In one of the more improbable unions in musical history, the BBC yesterday confirmed it was in talks with arch miserabilist Morrissey to pen Britain's Eurovision Song Contest entry. The former Smiths frontman is widely acknowledged as one of the best lyricists of his generation with archly bleak ditties like Girlfriend in a Coma, Heaven Knows I'm Miserable Now and Every Day is Like Sunday to his name.
If he accepts the Eurovision challenge he will have to succeed in a competition where boundless optimism is the order of the day, and Boom Bang-a-Bang, La La La and Diggi Loo-Diggi Ley are among the previous winners.

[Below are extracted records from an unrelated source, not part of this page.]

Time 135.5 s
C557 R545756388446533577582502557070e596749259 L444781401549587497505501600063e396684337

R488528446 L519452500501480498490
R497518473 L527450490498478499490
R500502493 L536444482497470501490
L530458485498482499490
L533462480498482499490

Ardent Morrissey watchers will recall that last year he expressed an interest in entering the annual festival of high camp, banal lyrics and trite melodies - but most assumed he was joking. In the wake of another lamentable performance from the UK entry, with Daz Sampson's Teenage Life coming 19th out of 24 entrants, Morrissey said: "I was horrified but not surprised to see the UK fail again in the Eurovision Song Contest. And there is one question I keep on asking: 'Why didn't they ask me?' That question keeps going round my head."
The BBC, given the task of finding a British entry that is traditionally chosen via a viewer vote, took him at his word. A BBC spokeswoman said: "Morrissey has expressed an interest and we are in talks with him as well as other people. But nothing has yet been confirmed."
It would also be a case of life imitating art after the video for his most recent single, You Have Killed Me, featured Morrissey as a Eurovision entrant.
The Mancunian singer also once duetted with Sandie Shaw, the singer best known for becoming the first British Eurovision winner in 1967 with Puppet on a String, and who was one of his childhood heroes.